Scipy also computes best fit as we will see in the example below.

# create data
xdata = [0,1.5,2,3.2,4,6,7.8]
ydata = [1,2.4,3,5.6,6,6.1,6.8]

# use scipy.stats.linregress to calculate a line of best fit and extract the key info
slope, intercept, r, p, se = stats.linregress(xdata,ydata)

# create a lambda function to plot the line of best fit
xline = np.linspace(0,8,10)
y = lambda x: slope*x + intercept
yline = y(xline)

# plot data
plt.plot(xdata,ydata,'o',label="data")
plt.plot(xline,yline,'-',label="best fit line")
plt.legend()
plt.show()
../../_images/d1c580b0fb7ba1451ff095b0492c826cfcfb38e3353329820bae45d7dcee2e41.png

14.2.4. Warnings:#

  • Estimates \(\beta_0\) , \(\beta_1\) are not the same as true values. \(\beta_0\) , \(\beta_1\) are random variables because of measurement error.
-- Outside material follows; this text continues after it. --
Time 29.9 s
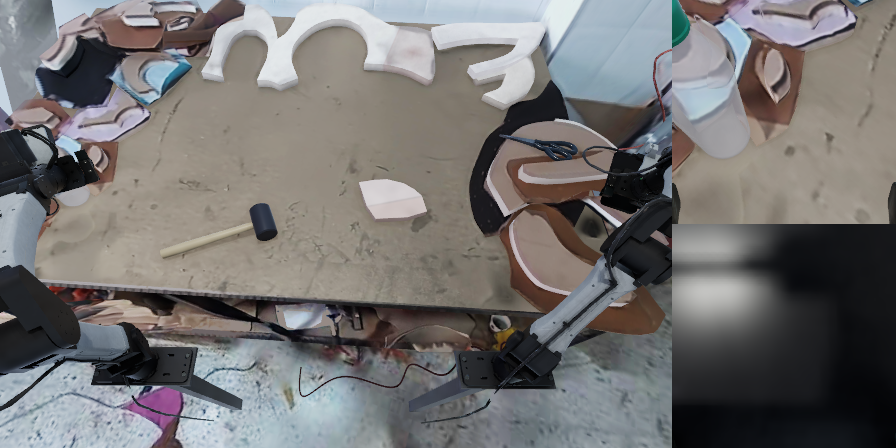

  • The residuals \(e_i\) are not the same as error \(\epsilon_i\).

Hide code cell source
x1 = [0,5]
y1 = [0,5]

x2 = [0,5]
y2 = [0.25,4]

xpoint1 = 4
ypoint1 = 4.5

xpoint2 = 4
ypoint2 = 3.25

xline1 = [3.98,3.98]
yline1 = [4,4.5]

xline2 = [4.02,4.02]
yline2 = [3.25,4.5]

plt.plot(x1,y1,'g',label="true line")
plt.plot(x2,y2,'b--',label="best fit line")
plt.plot(xpoint1,ypoint1,'ro')
plt.plot(xline1,yline1,'r',label="$\epsilon_i$")
plt.plot(xpoint2,ypoint2,'mo')
plt.plot(xline2,yline2,'m',label="$e_i$")
plt.text(4,4.7,'($x_i$,$y_i$)')
plt.text(3.8,4.1,'$\epsilon_i$')
plt.text(4.1,3.7,'$e_i$')
plt.legend()
plt.show()
../../_images/dacc13ea5f16b9c78590d119216762167954535b1035e33db941a2e8820a25df.png
  • Do NOT extrapolate outside the range of the data.

  • Do NOT use the least-squares line when the data are not linear.

Hide code cell source
xpts = [1,1.8,2.5,3,4,5,6,7,8,9]
ypts = [8,7.9,7.8,7.65,7.3,6.8,6,5.1,4.05,2]

xline = [0,10]
yline = [9,2]

plt.plot(xpts,ypts,'o')
plt.plot(xline,yline,'g')
plt.xlim([0,10])
plt.ylim([0,10])
plt.title('Data is not linear, do not use least-squares line')
plt.show()
../../_images/5c97855aaaa6f0a5ec3118651b84a0fa70ddd2f6d2288ca64a9aad4c4f877d28.png

14.2.5. Measuring Goodness-of-Fit#

How well does the model explain the data?

Coefficient of determination:

\[r^2 = \frac{\sum_{i=1}^n (y_i - \bar{y})^2 - \sum_{i=1}^n (y_i - \hat{y_i})^2}{\sum_{i=1}^n (y_i - \bar{y})^2}\]
\[ = \frac{\textrm{regression sum of squares}}{\textrm{total sum of squares}}\]

Interpretation: proportion of the variance in \(y\) explained by regression.

See the textbook for the derivation of the \(r^2\) formula.